И Озолас в роли Мефистофеля

     Костистый и злоупорный Пастернак медленно выцедил ледяную водку и с ненавистью плюнул в портрет Гете, гримасничающий вот уже вторую неделю с обитой кокетливой рейкой стены чуланчика дачи в Переделкино, где поэт и гражданин обычно и скрывался от собутыльников и любовниц, уходя в многомесячный запой, неизбежно и неотвратимо настигающий всякий раз, когда переводимая рукопись не давалась. Так и теперь Пастернак бился с поэмой вздорного немца, доходя до эпизода в таверне - руки опускались. Потом вздымались вверх, будто у Солженицына, виденного мельком у соседей, он потерянно бродил среди шипастых поздних роз, почесывая философическую бороду, время от времени вскидывая руки, тряс ими и кричал : " Сопли у мертвецов сосали ! " На этот крик с террасы дачи выскакивала голая Вишневская, неловко прикрывая ладонью лохматую манду подбегала к кричащему и роняла его на твердое тело планеты, залезала сверху и долго елозила волосатой п...ой по бороде гения, пока он не стонал полузадушенно  : " Харэ, Галька ", тогда она громко бздела и убегала на террасу, куда уже выходил, тряся седастыми мудями, с виолончелью в мускулистых руках патриота и автоматом  " Калашникова " ( укороченный десантный вариант, получивший малообъяснимую популярность после цинковых гробов с Востока, глупые россияне отчего - то решили, что раз короткий, то ништяк, видимо, потайное еврейство великороссов и тут проявилось, как проявлялось многократно в истории, одни кулацкие обрезы чего стоят ) Растропович, усаживался голой жопой, ежась от утреннего холодка и покашливая, на осиновые половицы и бацал  " Оду к радости " на стихи кумарящего в подвале Высоцкого, чей хрип и рычание не давали спать Пастернаку ночами.
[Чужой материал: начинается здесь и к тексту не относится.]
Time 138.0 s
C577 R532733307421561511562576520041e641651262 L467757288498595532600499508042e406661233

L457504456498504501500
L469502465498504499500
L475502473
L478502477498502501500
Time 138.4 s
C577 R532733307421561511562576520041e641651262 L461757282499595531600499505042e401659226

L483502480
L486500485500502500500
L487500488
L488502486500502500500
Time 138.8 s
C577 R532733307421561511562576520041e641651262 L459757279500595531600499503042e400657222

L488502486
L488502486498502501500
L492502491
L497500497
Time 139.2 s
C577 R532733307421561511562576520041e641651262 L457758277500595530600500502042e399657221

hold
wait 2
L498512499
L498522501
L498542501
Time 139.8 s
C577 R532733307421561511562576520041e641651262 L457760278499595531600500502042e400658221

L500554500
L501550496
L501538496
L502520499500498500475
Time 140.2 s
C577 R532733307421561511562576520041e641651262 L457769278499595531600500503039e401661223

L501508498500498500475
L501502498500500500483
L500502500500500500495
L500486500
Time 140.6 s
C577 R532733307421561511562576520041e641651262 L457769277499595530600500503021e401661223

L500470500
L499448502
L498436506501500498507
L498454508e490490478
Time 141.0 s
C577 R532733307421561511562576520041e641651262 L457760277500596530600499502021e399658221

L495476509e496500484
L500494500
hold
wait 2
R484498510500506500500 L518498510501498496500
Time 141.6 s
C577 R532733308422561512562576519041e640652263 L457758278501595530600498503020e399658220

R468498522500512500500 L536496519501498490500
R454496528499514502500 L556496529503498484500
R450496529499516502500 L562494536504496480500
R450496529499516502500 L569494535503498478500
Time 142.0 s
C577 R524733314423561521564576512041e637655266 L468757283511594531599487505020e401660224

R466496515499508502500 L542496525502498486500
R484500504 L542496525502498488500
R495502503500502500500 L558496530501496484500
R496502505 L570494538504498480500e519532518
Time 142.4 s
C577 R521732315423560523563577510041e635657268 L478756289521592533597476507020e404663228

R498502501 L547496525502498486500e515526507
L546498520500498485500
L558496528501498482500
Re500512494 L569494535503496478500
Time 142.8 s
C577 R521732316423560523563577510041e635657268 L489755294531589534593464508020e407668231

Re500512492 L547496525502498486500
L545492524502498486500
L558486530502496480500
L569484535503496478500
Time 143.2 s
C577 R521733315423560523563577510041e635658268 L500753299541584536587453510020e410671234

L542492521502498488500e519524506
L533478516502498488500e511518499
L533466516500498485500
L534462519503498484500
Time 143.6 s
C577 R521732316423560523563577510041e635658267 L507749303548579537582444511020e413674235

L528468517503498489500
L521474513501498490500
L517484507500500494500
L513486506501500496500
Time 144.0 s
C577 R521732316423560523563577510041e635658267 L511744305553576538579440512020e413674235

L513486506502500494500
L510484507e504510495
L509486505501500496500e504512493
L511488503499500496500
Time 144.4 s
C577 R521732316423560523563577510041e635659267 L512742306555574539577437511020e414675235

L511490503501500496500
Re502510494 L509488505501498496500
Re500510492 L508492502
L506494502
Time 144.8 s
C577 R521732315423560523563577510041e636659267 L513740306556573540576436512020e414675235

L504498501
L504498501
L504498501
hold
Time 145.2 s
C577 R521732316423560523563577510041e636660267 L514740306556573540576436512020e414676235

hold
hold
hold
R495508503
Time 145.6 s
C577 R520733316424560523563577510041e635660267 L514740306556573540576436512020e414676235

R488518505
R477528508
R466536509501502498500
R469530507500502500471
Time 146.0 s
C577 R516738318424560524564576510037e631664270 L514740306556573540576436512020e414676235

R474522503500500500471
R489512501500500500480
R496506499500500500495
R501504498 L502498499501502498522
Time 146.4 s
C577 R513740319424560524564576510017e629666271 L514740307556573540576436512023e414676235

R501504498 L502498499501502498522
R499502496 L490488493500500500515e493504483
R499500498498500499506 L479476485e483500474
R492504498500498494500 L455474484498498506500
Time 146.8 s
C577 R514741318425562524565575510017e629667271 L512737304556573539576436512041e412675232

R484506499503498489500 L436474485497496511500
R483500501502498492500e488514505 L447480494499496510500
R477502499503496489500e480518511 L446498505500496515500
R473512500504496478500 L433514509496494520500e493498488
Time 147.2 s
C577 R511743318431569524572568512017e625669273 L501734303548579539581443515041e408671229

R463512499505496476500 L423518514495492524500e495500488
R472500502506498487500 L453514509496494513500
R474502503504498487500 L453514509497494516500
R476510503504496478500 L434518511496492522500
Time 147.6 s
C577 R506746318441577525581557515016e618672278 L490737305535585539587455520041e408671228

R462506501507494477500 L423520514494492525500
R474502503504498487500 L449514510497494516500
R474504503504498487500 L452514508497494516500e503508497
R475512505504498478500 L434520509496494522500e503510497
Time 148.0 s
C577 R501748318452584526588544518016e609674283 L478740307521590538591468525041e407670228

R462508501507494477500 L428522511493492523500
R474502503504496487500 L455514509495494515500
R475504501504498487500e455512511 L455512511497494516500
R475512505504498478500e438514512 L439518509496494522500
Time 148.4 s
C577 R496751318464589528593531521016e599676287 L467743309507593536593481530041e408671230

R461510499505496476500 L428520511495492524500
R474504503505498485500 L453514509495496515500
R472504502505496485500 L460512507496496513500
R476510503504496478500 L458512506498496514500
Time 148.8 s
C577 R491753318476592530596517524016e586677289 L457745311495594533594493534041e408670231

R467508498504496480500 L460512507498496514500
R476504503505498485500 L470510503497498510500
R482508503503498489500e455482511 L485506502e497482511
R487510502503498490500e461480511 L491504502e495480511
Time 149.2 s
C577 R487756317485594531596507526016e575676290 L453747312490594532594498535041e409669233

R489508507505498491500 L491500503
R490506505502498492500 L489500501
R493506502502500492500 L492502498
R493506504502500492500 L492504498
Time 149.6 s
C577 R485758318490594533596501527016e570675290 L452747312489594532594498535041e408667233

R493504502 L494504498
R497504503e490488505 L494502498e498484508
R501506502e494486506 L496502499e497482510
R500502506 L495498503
     - Горит и кружится планета, - пела густым, как вологодское масло, сопрано Вишневская, покрываясь пупырышками вдохновения, пока из подвала не выползал Высоцкий. Он хватал их всех за ноги и, раскрутив, бросал в затянутый зеленой ряской пруд, где, по слухам, водились карпы. Прыгал следом и благополучно тонул.
    - И х...й с ним ! - орал Пастернак, радуясь преждевременной гибели опойного бездаря и ублюдка.
    - Снова ? - тихим голосом спросила любовница переводчика, неслышимо зайдя в поэтический чуланчик, помнящий терпкие запахи ног Надежды Мандельштамп, конвейерной штамповщицы из Красноярска, штамповавшей такую х...ту, что и никакой феминизмы не хватит понять смысл, которого нет и не может быть у мыльного пузыря. Пастернак соглашался с критиканами, много лет назад советовавшими тупой и скотообразной власти выпустить кощунниц, но унтер Пришибеев сотворил реноме поганым потаскухам, как до него унтер - офицерская вдова точно также слепила из того, что было ( овес и перья ), парочку комбедовских риторов, терца и стоса, соответственно, ничтожными голосами с Запада наименованными Синявским и Геккельбохом.
    Пастернак оглянулся и жестко перехватил мятущийся взгляд невероятно косоглазой любовницы Нины Гершензон. В шубке из кошачьих шкурок на голое тело, сплошь покрытое кучерявой волосней, как и положено идумеям, она стояла у распахнутого окна в вишневый сад других соседей : ротмистра Чача с рожей такой, что и Епифанцев не бросал курить, а перешел сразу на говноедство, в целом и обще присущее всему поселку творческой интеллигенции Советов.
    - Ротмистр, - ласково и как - то воркующе позвала мадам Гершензон и в окно влез Чача. Голый. Пастернак захрипел и умер. Поэтому всю рукопись сразу же после решения Фауста сгонять пробздеться написал именно ротмистр, но этого никто не заметил. Потому, что не читал. Зачем нам Гете, если есть Ургант и пресвятой Кремль ? Смешно и говорить. Поэтому песня, хорошая, джинсовая.